In this study, we used a continuous flow device to simulate actual water treatment works and explored the impact of the coagulant dosage and shear rate combination on kaolin floc properties. The results indicated that an increase in coagulant dosage contributed to larger floc size and more compact floc structure. As coagulant dosage further increased, both floc size and fractal dimension were reduced. For different shear rate combinations, the floc size during the transitional phase increased with the decrease of fractal dimension, followed by the reduction of floc size and increase of floc density in the steady state because of the breakage and restructure of flocs. Considering that the actual coagulation process aims to generate large flocs without breakage, this indicates that the time to reach a steady state for floc size is the optimal coagulation time. Thus, the optimal shear rate combination (59–48–17 s−1) is the one which reached steady state for floc size at the end of the coagulation process. In contrast to constant shear rate, decreasing shear rate enhances the floc growth, leading to similar floc properties for different shear rate combinations. This is the first time temporal evolution of floc size and structure in a continuous flow reactor has been reported.

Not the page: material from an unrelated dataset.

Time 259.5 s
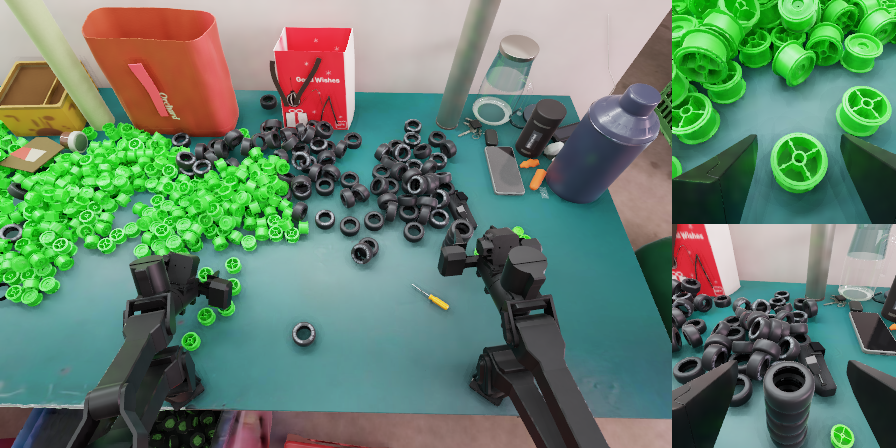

Characterization of re-grown floc size and structure: effect of mixing conditions during floc growth, breakage and re-growth process

The impact of mixing speed in three stages—before breakage, during breakage, and after breakage—on re-grown floc properties was investigated by using a non-intrusive optical sampling and digital image analysis technique, respectively. And then, on the basis of different influence extent of mixing speed during each stage on size and structure of re-grown flocs, coagulation performance with varying mixing speed was analyzed. The results indicated that the broken flocs could not re-grow to the size before breakage in all cases. Furthermore, increasing mixing intensity contributed to the re-formation of smaller flocs with higher degree of compactness. For slow mixing before breakage, an increase in mixing speed had less influence on re-grown floc properties due to the same breakage strength during breakage, resulting in inconspicuous variation of coagulation efficiency. For rapid mixing during breakage, larger mixing speed markedly decreased the coagulation efficiency. This could be attributed that mixing speed during breakage generated greater influence on re-grown floc size. However, as slow mixing after breakage was elevated, the coagulation efficiency presented significant rise, indicating that slow mixing after breakage had more influence on re-grown floc structure upon re-structuring and re-arrangement mechanism.